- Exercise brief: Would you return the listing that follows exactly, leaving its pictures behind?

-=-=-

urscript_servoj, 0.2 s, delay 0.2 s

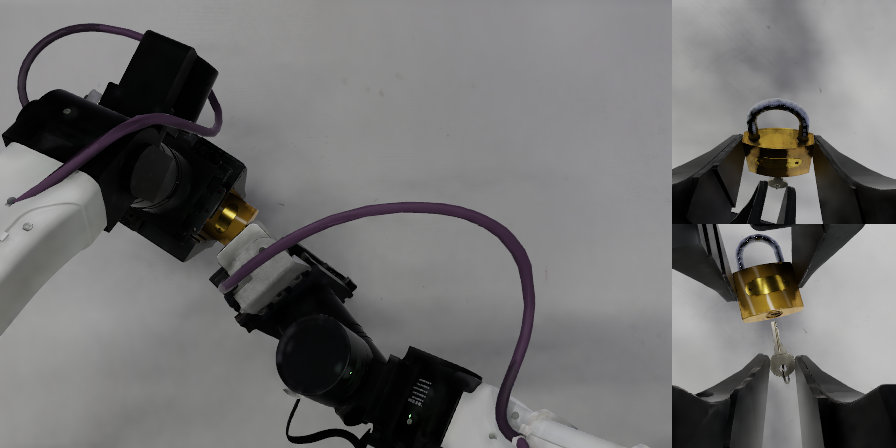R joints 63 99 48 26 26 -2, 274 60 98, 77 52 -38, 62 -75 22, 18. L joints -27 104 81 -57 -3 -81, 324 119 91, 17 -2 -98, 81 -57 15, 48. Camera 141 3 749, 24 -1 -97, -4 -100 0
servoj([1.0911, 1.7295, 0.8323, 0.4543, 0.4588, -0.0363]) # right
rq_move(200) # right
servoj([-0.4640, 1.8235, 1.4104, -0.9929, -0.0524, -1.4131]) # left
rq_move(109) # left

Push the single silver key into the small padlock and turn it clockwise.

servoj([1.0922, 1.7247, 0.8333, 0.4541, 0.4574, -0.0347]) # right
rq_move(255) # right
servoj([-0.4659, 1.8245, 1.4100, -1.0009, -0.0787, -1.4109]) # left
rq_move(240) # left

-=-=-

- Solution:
urscript_servoj, 0.2 s, delay 0.2 s

R joints 63 99 48 26 26 -2, 274 60 98, 77 52 -38, 62 -75 22, 18. L joints -27 104 81 -57 -3 -81, 324 119 91, 17 -2 -98, 81 -57 15, 48. Camera 141 3 749, 24 -1 -97, -4 -100 0
servoj([1.0911, 1.7295, 0.8323, 0.4543, 0.4588, -0.0363]) # right
rq_move(200) # right
servoj([-0.4640, 1.8235, 1.4104, -0.9929, -0.0524, -1.4131]) # left
rq_move(109) # left

Push the single silver key into the small padlock and turn it clockwise.

servoj([1.0922, 1.7247, 0.8333, 0.4541, 0.4574, -0.0347]) # right
rq_move(255) # right
servoj([-0.4659, 1.8245, 1.4100, -1.0009, -0.0787, -1.4109]) # left
rq_move(240) # left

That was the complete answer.